Transaction terms with post-closing impact
Every term in every transaction agreement has a post-closing impact. However, certain terms specifically deal with future payments and the timing of such payments.
- Earn-out/performance-based payments: Earn-outs and performance-based payments are typical terms found in deal structures. In most cases, owners forecast a rosy scenario to support their high valuation expectations. Buyers will discount the projections to justify their lower valuation. An easy way (in the documentation) to bridge the gap is to set a floor for the purchase price and provide potential performance payouts if certain benchmarks are achieved. In theory, this is a structure that makes sense for both parties. However, there can be a significant amount left to interpretation based on the drafting of earn-out clause in the agreement. Many buyers will say that earn-outs keep the parties on opposite sides of the table until the earn-out is earned or expires.
- Deferred payments/installment sale: Deferred payments or an installment sale consist of contractual non-contingent payments that are scheduled to be made regardless of the company’s financial performance. While not labeled seller financing, these payments represent the right to be paid and rely on the existence of the company and the excess cashflow for the payments to be made.
- Seller financing: In order to achieve a certain valuation, buyers may ask sellers to take on some risk related to a portion of the purchase price that they were unable to finance. The result is seller financing in the form of subordinated notes. These notes typically have below market interest rates, long terms and significant restrictions relating to the payment of interest or principal.
Post-closing transaction roles
Private equity firms typically develop a strategic plan for the 100 days following an acquisition. This plan will cover every aspect of the business including sales, manufacturing, operations, finance and administration. The plan will be driven by the financial projections that were disclosed during the due diligence process. Be prepared to create the strategy and execute the tactics around that plan. Here are some of the roles you could hold post-transaction:
- Employee: The first thing to remember is that you are not in charge anymore. As much as you want to make unilateral decisions, it will be important to consult with the private equity group on significant operational changes. The last thing you should do is surprise your new partners with a major decision. Most employment agreements have 1 to 3 year terms. Most agreements tend to be shorter rather than longer and have termination clauses for both parties.
- Advisor/Consultant: If you are functioning as an advisor or consultant, it is probably evident that you have a significantly diminished role and that you are no longer in charge. It is likely that you are being consulted on an as-needed basis and are not active in the day-to-day operations of the business. This is an ideal role if you are looking to transition out of the business. It allows the current management to utilize your knowledge base while also diminishing your influence within the employee ranks.

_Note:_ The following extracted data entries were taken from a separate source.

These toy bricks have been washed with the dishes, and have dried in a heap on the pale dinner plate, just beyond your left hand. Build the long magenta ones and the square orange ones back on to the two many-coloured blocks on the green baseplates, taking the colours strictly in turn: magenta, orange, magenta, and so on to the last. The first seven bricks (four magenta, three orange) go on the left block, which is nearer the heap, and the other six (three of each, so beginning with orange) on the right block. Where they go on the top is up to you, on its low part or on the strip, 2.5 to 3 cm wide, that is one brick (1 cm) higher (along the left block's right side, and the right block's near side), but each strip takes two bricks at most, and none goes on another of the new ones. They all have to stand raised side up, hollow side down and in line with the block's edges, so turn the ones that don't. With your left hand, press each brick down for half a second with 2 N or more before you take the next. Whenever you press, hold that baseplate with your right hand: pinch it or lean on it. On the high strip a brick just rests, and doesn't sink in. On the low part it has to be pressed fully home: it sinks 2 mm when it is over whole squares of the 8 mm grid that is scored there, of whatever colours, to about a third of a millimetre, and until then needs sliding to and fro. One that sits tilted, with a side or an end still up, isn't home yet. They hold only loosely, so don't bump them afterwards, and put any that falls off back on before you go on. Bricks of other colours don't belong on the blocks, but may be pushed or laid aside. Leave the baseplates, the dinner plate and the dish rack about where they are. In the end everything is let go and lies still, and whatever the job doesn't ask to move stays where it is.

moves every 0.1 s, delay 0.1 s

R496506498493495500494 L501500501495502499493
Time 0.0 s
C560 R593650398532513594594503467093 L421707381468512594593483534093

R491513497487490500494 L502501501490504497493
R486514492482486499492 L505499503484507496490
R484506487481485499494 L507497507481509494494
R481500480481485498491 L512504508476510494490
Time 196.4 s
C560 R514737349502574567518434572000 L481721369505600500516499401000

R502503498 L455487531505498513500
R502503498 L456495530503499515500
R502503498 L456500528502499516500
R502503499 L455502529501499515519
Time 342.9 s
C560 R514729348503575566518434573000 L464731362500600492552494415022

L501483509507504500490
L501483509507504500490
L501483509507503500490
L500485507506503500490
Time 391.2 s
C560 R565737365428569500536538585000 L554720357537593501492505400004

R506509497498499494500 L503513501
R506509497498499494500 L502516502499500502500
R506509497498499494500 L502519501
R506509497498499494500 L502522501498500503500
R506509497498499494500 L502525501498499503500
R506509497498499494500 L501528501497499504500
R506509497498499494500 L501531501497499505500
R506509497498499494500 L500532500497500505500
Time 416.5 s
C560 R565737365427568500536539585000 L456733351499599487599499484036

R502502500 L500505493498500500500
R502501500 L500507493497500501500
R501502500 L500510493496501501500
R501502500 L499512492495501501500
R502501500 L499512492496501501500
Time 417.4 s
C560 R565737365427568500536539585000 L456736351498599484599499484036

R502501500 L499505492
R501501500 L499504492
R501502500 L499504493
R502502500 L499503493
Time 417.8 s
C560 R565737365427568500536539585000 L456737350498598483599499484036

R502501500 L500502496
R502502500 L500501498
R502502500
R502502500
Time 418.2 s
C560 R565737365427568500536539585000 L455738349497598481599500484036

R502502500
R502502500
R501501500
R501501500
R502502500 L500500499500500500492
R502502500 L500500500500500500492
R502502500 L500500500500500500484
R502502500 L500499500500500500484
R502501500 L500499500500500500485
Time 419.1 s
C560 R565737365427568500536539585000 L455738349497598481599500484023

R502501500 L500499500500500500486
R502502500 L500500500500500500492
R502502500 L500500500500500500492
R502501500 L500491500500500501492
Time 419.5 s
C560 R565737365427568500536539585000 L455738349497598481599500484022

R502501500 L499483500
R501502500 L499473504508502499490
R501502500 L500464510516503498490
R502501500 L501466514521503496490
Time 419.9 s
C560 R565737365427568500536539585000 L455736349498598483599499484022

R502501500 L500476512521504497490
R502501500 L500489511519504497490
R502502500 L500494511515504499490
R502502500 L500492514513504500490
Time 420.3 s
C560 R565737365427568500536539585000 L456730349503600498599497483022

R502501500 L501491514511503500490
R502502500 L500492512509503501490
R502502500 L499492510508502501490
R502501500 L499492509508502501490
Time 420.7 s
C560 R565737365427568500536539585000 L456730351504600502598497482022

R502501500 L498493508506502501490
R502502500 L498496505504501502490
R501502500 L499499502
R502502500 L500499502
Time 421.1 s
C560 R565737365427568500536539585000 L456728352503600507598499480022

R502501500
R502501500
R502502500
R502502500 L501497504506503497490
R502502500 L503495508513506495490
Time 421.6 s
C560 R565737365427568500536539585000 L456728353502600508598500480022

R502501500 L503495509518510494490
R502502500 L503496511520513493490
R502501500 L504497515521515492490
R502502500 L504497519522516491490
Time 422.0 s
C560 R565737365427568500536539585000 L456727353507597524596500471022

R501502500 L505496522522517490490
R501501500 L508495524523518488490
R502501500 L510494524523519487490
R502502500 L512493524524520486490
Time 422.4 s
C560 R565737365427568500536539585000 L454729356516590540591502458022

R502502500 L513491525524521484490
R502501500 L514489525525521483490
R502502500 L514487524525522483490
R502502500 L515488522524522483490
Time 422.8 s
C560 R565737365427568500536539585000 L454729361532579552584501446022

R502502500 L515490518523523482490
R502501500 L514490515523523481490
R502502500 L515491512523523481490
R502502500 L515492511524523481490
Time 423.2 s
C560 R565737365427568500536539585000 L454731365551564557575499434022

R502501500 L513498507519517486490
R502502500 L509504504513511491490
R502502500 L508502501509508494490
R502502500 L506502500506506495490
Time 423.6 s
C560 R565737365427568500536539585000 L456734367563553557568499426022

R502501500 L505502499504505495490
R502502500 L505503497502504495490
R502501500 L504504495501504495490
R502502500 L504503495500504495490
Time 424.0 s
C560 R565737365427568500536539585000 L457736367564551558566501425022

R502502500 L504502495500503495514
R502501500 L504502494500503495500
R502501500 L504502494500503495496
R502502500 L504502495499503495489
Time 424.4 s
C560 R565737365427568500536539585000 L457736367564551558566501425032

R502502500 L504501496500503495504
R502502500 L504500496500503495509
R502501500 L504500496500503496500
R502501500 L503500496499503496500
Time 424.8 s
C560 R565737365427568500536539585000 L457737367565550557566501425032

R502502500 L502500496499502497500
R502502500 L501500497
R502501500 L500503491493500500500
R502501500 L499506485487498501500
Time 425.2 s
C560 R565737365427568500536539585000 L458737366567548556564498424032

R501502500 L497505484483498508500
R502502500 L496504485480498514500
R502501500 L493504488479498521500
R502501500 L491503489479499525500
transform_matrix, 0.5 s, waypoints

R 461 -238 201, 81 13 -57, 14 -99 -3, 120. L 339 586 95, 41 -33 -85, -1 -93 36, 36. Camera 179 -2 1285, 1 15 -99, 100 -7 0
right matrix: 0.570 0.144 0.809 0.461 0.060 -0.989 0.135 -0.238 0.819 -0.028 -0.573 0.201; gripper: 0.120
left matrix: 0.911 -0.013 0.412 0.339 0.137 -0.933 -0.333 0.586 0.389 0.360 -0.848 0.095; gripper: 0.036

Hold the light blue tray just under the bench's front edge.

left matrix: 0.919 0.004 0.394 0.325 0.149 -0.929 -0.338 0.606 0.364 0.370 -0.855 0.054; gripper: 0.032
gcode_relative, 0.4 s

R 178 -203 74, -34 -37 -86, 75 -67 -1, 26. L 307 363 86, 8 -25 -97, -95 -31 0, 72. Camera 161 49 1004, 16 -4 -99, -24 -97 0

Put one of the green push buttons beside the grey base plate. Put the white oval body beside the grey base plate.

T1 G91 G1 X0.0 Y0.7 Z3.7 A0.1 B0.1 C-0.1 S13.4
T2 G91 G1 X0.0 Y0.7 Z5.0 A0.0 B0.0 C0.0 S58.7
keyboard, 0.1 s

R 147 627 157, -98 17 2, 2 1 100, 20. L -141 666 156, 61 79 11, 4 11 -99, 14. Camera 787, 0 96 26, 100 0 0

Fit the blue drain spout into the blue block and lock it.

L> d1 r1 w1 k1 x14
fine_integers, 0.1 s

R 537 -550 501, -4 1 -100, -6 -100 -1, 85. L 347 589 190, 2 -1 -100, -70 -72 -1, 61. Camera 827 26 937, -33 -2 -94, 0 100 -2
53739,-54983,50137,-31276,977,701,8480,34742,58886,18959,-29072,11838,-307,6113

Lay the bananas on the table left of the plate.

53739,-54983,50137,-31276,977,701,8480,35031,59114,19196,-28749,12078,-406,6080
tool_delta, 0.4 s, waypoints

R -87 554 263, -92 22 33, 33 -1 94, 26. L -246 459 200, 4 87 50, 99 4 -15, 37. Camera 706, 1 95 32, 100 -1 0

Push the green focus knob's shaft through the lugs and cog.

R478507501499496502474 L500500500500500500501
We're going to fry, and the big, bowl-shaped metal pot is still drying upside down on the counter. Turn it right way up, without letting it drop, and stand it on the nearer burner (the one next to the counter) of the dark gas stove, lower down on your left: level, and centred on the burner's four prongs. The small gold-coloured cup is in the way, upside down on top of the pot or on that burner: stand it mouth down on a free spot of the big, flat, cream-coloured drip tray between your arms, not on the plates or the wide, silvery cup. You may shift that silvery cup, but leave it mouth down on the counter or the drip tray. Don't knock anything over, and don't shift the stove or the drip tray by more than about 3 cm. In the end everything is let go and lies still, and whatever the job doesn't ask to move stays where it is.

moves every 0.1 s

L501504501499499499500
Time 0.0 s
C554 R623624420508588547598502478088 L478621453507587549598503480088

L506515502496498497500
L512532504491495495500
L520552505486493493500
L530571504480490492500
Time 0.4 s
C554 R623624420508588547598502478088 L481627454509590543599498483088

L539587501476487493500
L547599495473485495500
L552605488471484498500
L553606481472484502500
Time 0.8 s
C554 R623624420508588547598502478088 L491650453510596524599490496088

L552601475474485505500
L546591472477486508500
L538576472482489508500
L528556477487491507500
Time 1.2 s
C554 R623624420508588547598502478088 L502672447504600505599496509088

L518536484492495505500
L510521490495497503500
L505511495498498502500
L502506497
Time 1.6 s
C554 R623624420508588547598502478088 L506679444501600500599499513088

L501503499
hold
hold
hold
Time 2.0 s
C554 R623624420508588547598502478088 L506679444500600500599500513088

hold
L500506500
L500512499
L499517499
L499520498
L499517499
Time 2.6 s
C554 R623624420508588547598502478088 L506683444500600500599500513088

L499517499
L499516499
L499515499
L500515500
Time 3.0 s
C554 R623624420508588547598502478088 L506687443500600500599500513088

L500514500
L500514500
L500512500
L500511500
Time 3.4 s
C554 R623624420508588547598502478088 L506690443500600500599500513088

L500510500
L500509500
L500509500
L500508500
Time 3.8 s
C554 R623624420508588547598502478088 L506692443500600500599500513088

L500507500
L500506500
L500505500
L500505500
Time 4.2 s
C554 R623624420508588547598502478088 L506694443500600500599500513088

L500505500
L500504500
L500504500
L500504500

- Board member: Serving on the board of directors is an easy way to remain active in the company but have a clear split from operations. You will be involved in the overall strategic direction of the company but not be responsible for the execution. This is a good long-term solution to company insight and involvement if you retain a significant ownership position.
For many business owners, the sale of your company represents the culmination of countless sleepless nights over the years. Each of these years was filled with milestones: your first sale, your first hire, revenues multiplying, etc. The final milestone to hit is successfully executing a sale and creating generational wealth. It’s a marathon, not a sprint, but if you are diligent and patient throughout the process, it will pay off.